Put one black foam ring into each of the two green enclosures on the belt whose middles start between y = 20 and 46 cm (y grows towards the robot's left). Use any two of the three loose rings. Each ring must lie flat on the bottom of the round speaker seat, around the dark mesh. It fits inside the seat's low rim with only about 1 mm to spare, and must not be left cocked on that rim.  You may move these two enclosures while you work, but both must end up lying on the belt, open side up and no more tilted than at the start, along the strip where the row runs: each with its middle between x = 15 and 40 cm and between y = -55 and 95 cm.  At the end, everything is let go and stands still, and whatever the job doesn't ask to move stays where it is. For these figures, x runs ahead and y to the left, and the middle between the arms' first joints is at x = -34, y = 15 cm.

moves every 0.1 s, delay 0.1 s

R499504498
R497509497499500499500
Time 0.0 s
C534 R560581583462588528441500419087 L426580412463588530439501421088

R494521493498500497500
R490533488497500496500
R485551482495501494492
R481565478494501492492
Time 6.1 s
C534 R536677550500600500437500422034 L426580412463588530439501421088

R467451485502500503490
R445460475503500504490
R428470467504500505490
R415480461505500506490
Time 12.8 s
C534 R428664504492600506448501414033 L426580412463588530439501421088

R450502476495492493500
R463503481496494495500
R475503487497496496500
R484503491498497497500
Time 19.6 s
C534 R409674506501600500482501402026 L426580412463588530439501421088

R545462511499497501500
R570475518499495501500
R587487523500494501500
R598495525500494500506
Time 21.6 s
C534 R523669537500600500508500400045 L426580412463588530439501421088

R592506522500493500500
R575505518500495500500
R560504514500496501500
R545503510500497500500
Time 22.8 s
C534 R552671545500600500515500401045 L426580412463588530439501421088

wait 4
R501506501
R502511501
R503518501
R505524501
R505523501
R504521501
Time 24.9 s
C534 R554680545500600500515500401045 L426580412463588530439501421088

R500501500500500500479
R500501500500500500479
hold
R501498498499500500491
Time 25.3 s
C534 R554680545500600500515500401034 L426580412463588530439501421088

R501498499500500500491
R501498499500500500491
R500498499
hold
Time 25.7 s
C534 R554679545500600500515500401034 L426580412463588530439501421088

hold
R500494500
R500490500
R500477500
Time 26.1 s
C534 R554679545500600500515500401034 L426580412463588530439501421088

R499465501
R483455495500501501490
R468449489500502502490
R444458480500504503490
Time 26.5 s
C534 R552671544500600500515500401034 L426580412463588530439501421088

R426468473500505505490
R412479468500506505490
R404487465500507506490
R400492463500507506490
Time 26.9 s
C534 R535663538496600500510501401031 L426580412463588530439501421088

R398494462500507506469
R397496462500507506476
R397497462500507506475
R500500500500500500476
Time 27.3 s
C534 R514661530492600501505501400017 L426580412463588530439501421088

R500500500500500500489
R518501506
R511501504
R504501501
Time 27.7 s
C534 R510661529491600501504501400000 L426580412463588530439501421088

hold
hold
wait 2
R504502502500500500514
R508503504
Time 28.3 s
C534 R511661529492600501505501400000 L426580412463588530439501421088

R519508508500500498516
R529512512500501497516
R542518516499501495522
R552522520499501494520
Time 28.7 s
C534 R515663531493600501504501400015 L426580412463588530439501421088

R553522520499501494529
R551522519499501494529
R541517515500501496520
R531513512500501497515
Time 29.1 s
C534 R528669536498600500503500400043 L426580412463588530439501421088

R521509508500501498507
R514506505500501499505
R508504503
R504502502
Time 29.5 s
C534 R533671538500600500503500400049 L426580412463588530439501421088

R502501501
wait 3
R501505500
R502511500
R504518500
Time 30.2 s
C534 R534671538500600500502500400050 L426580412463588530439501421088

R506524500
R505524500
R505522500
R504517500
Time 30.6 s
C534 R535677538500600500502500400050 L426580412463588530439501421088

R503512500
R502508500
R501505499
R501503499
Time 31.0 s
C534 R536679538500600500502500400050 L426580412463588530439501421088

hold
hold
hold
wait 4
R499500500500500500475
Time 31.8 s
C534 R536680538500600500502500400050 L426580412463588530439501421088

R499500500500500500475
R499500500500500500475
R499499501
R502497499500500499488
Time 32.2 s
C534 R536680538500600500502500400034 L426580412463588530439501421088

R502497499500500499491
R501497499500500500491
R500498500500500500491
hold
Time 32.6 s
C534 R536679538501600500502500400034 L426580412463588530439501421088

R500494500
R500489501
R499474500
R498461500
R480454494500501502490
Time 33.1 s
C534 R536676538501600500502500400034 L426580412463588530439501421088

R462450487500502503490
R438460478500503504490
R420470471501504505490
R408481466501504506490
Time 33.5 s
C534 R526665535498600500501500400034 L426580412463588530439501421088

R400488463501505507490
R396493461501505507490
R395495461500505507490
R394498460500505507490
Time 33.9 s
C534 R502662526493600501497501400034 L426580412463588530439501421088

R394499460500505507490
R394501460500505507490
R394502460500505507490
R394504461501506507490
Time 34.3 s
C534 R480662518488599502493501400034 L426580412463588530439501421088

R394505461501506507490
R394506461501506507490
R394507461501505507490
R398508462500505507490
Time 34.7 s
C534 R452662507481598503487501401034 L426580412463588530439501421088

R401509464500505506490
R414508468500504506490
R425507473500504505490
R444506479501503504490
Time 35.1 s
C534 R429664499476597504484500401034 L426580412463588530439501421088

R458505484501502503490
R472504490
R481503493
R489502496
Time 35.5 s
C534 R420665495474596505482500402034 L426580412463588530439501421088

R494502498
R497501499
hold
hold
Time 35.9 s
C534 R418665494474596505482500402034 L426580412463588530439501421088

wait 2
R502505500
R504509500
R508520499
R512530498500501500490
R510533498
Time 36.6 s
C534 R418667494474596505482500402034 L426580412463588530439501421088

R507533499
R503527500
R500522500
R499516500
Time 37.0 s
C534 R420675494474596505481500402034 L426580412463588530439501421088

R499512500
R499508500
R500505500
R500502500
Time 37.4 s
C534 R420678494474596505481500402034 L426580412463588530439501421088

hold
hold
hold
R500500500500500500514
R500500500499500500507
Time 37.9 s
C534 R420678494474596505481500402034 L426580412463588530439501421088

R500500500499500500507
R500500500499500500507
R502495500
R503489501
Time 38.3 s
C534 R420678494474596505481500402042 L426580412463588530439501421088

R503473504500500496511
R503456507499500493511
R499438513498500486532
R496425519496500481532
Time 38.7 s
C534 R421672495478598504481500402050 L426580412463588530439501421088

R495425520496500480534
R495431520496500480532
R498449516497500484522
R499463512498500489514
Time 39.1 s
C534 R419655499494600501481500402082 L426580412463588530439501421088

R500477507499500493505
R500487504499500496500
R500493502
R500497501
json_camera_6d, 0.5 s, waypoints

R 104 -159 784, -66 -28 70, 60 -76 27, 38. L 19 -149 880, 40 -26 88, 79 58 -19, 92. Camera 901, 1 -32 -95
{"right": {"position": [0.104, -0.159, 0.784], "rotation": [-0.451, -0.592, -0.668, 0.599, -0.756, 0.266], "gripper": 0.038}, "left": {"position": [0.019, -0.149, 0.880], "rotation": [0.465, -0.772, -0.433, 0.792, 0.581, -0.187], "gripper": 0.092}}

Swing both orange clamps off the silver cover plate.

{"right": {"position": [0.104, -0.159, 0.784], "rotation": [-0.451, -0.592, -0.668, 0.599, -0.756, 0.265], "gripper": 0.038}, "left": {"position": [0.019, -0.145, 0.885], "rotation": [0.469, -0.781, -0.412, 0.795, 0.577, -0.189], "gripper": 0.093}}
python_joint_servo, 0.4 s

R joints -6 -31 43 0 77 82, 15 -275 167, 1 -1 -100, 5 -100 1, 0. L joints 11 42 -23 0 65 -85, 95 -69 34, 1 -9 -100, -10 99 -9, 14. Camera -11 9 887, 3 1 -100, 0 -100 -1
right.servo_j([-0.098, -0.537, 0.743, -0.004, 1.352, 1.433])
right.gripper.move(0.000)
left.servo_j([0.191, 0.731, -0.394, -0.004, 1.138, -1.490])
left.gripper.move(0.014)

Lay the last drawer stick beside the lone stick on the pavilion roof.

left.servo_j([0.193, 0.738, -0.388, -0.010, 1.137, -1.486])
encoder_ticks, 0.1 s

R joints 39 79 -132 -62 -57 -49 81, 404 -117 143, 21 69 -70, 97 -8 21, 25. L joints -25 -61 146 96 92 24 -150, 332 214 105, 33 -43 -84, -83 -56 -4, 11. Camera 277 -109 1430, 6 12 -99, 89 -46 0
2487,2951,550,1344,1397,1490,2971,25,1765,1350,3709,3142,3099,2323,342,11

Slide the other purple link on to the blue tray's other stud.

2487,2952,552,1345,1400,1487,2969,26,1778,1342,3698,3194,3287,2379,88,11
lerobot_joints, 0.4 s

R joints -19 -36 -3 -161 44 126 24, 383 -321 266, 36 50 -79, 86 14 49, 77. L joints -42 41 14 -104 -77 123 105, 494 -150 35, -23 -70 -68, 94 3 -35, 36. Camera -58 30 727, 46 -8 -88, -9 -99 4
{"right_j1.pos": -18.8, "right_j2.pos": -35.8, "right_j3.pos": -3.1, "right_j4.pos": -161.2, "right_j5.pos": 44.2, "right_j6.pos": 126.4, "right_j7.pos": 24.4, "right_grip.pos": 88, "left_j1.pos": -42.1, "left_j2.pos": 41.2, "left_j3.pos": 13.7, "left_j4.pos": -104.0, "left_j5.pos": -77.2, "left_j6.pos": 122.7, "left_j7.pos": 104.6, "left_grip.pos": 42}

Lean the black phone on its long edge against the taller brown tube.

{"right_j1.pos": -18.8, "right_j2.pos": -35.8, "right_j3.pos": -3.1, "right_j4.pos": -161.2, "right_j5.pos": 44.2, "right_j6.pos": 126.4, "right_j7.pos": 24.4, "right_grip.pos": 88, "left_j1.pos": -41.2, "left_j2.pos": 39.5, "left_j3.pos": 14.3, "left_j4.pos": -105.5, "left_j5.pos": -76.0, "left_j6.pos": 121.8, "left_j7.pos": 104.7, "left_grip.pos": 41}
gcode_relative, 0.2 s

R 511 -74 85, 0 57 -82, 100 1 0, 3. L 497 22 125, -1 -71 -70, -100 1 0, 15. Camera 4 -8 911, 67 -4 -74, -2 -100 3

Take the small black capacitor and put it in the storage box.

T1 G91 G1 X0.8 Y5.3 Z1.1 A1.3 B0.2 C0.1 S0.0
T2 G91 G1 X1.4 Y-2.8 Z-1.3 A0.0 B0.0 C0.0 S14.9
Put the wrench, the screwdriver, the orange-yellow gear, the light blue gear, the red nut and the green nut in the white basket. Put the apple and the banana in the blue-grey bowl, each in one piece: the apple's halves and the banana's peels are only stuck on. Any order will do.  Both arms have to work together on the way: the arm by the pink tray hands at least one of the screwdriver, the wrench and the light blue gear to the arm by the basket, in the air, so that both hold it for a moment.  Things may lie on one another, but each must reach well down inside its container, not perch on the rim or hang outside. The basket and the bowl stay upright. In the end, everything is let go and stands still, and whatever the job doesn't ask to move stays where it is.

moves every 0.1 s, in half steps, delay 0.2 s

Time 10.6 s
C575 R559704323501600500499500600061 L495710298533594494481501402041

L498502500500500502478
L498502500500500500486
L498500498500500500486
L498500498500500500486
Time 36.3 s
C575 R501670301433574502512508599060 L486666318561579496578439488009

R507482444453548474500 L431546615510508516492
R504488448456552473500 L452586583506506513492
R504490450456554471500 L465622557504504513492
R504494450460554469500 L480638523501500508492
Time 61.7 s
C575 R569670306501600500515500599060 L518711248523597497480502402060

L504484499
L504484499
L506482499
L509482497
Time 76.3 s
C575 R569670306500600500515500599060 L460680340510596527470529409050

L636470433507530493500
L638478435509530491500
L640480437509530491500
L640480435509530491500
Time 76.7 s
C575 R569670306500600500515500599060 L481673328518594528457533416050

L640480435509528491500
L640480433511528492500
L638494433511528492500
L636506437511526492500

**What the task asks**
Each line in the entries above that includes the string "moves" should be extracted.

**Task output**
moves every 0.1 s, delay 0.1 s
moves every 0.1 s, in half steps, delay 0.2 s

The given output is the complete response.